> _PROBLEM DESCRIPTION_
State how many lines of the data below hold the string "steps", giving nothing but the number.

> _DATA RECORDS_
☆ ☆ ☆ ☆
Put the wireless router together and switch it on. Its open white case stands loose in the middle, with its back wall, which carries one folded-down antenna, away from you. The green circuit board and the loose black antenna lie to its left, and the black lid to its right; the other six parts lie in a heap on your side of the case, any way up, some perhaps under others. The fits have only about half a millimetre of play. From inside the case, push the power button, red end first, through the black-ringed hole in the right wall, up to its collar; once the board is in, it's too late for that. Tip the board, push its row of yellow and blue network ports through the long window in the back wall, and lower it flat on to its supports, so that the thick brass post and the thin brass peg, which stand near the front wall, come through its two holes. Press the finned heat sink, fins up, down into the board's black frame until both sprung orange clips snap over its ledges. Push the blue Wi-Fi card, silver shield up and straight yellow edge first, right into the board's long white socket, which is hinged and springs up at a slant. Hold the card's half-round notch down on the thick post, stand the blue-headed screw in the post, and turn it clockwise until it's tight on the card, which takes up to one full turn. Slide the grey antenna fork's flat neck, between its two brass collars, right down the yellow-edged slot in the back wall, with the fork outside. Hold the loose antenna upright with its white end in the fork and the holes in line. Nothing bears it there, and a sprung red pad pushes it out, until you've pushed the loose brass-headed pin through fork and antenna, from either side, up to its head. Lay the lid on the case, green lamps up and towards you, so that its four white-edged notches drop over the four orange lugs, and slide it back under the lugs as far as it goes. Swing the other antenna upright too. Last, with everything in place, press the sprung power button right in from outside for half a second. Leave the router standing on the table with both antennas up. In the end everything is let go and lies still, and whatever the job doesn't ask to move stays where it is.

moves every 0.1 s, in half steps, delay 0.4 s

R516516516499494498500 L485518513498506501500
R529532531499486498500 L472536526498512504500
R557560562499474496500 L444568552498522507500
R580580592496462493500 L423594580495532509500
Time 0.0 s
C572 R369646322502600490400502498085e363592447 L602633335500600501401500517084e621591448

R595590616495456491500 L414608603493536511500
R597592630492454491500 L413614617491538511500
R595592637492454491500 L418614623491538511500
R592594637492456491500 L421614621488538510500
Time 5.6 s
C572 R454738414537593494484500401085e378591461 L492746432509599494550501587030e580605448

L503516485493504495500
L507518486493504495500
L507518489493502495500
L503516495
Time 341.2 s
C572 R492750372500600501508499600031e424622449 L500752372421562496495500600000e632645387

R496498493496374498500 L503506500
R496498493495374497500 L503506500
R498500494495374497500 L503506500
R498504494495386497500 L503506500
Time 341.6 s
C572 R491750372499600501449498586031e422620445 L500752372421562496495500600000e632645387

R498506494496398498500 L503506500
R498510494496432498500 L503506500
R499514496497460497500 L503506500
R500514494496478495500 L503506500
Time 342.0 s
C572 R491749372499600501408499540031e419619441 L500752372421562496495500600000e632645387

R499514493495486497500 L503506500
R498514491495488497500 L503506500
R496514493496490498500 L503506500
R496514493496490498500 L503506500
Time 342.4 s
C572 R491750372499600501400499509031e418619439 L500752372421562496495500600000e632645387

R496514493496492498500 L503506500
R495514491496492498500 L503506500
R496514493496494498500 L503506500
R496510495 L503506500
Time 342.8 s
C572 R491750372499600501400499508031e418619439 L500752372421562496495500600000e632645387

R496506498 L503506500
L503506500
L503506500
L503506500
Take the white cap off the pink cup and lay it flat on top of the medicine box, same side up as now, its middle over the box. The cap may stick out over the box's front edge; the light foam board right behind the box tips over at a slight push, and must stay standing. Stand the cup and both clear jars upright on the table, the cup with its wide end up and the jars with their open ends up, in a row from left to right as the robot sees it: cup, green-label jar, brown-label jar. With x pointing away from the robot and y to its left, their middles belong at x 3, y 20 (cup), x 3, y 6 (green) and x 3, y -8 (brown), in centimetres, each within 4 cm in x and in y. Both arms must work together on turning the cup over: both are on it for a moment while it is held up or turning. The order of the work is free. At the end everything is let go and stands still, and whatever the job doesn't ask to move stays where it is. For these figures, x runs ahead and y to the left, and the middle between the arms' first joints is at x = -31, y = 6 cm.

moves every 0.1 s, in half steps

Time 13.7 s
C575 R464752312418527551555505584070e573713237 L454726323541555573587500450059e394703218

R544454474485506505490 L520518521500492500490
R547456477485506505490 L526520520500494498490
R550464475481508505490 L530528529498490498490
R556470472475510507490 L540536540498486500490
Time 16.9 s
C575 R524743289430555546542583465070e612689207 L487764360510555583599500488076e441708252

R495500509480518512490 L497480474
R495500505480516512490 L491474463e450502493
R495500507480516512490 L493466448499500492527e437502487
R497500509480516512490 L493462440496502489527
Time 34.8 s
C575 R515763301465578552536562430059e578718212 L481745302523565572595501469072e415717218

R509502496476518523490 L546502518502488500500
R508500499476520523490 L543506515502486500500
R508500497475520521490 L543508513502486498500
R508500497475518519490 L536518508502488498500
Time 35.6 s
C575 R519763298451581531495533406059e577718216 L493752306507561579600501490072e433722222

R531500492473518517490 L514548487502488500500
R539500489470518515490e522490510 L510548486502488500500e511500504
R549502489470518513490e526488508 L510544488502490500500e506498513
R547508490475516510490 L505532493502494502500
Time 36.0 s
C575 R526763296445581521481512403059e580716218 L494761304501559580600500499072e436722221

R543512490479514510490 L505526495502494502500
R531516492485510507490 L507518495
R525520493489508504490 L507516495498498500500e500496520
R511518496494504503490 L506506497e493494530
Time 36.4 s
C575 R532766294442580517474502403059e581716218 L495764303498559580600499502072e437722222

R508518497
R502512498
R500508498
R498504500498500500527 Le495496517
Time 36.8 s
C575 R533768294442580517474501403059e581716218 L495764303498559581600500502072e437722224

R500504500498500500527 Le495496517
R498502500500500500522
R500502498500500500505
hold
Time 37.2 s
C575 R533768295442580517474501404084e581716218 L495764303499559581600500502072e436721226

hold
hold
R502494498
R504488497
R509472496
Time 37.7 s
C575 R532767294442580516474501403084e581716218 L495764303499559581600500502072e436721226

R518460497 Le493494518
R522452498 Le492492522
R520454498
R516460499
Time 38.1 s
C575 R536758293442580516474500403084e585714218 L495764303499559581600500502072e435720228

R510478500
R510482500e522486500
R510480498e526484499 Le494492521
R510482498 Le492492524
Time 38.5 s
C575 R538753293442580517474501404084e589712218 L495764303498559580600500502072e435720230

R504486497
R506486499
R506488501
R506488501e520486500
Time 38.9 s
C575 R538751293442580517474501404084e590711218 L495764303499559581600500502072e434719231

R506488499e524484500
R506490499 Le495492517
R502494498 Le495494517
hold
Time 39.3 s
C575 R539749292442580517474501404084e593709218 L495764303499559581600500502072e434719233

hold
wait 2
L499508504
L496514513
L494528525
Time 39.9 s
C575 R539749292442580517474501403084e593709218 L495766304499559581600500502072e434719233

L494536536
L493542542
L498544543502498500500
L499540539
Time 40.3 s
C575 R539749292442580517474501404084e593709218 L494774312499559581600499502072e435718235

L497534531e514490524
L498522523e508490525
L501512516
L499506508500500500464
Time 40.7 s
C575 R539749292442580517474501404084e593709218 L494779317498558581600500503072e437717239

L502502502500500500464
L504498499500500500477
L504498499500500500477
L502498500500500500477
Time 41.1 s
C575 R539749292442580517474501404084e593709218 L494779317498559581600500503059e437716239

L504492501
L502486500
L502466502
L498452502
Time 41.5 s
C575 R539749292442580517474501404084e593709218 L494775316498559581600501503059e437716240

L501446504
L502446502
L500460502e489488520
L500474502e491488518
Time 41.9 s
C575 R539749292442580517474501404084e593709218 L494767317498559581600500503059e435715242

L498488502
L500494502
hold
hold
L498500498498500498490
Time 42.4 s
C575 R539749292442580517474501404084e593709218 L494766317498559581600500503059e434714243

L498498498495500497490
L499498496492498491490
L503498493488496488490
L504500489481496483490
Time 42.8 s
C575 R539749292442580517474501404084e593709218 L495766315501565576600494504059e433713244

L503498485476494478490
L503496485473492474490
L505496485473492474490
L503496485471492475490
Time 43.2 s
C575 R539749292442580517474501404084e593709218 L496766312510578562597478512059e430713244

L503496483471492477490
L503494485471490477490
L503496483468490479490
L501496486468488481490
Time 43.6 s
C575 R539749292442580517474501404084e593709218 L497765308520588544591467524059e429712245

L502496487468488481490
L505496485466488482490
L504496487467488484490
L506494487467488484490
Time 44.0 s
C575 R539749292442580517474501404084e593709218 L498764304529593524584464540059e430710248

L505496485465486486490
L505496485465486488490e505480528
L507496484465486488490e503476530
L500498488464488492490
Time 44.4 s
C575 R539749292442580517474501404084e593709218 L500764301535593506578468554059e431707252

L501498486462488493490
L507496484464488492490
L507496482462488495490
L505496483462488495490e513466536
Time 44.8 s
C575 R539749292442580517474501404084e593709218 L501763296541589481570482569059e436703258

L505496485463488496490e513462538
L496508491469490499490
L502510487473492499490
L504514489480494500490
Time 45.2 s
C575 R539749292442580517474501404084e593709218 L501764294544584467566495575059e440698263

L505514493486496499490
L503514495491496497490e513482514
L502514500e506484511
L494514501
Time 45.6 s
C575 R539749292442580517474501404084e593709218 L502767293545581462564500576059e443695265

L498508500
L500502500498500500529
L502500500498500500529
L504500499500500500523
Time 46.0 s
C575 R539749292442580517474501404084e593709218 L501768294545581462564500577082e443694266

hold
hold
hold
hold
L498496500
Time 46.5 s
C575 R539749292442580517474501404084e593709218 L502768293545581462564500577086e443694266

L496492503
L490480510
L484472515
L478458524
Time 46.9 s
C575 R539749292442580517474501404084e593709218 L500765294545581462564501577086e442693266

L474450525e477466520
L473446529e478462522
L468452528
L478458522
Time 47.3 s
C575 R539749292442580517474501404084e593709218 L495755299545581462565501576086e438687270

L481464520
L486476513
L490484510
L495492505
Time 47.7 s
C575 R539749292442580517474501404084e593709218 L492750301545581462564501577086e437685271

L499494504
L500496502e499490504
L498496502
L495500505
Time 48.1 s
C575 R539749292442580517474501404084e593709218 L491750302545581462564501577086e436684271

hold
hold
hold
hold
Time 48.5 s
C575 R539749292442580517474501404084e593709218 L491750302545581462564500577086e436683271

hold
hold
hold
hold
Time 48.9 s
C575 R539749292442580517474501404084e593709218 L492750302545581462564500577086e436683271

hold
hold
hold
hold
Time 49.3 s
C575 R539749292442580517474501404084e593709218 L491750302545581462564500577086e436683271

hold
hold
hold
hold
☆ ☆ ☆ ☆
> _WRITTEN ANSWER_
2